This is part 2 of a series that started here.
First, a quick correction: I claimed that Lisp macros didn't have the ability change the basic syntax of Lisp. I believed that because I hadn't yet learned about "read" macros. Using "read" macros in Lisp you can indeed adjust some pretty basic syntax rules. That can't be done in JaM yet, but it's something that can probably be added in later.
So let's look more closely at the first stages of what JaM does.

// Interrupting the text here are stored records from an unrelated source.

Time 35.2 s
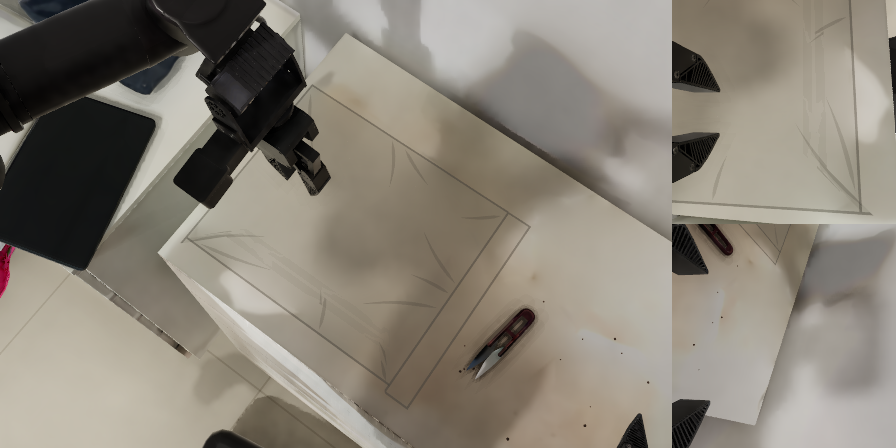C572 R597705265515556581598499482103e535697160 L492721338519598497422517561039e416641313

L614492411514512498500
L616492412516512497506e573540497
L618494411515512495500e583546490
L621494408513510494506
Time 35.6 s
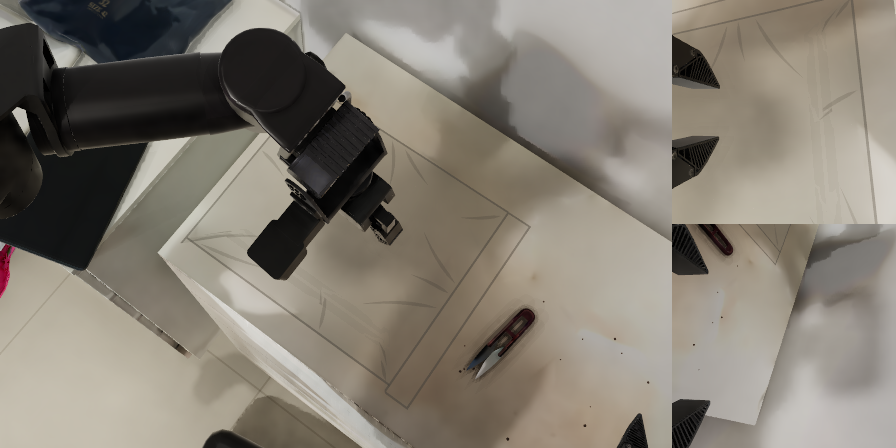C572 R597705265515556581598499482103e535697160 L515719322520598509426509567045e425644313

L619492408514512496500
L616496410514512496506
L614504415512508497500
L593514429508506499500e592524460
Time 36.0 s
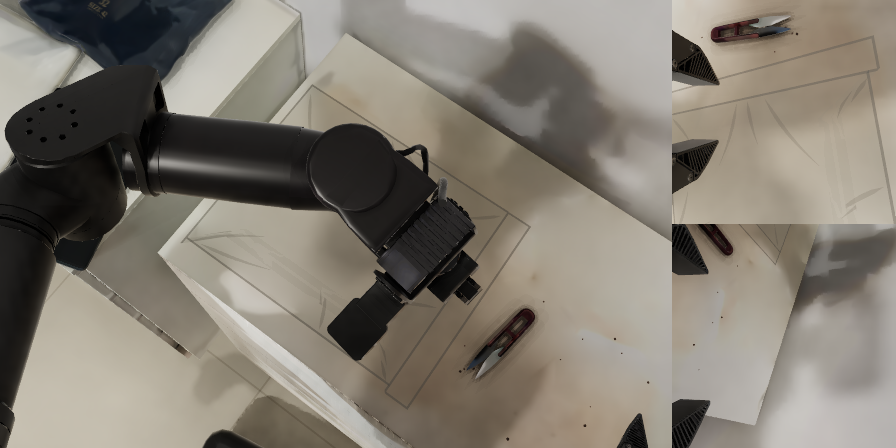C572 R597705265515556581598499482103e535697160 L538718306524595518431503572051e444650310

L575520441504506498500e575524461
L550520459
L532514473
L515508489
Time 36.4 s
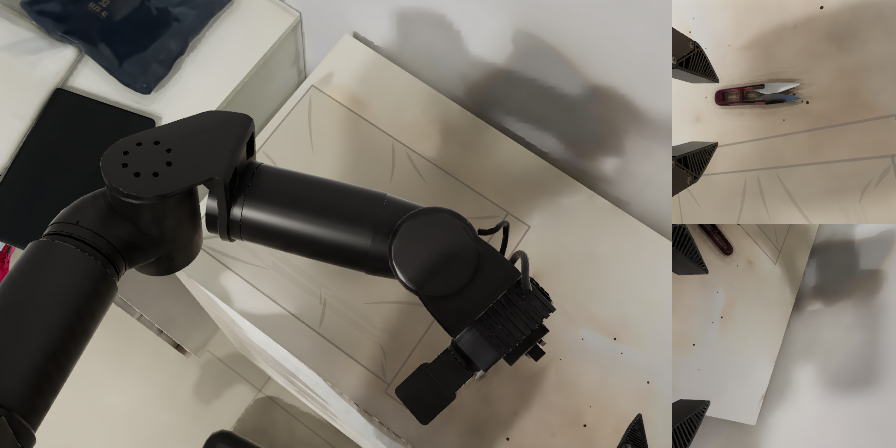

As stated previously, JaM.include("foo.js")
fetches a
JavaScript source file as text. It then passes that text to
JaM.eval( ... )
. The eval
function does a
lexical analysis of the text (currently using code from JSLint) to generate a
JavaScript array of token objects.
A JaM token object is basically just a JSLint token object. For each word read from the JavaScript source, it contains the word itself, the line number and column where it was seen, and other bits of meta-data. Here's a couple of examples:
{ value: "function", line: 99, character: 16, reserved: true, identifier: true } |
{ value: "'bar'", line: 134, character: 32, type: '(string)' } |
I'm not sure if all this will be needed or useful in the long run, but JSLint produces it, and I have no good reason to throw any of it away. So far the "value" has been the only part that is has regularly been useful in the macros I've written.
Next, eval
uses a few simple grouping rules to generate a
tree of nested arrays of token objects. For example, the JavaScript
expression "alert('hi!');" would be translated into the following
tree:
[ { value: "alert", ... }, [ { value: "(", ... } [ [ { value: "'hi!'", ... } ] ], { value: ")", ... } ], { value: ";", ... } ]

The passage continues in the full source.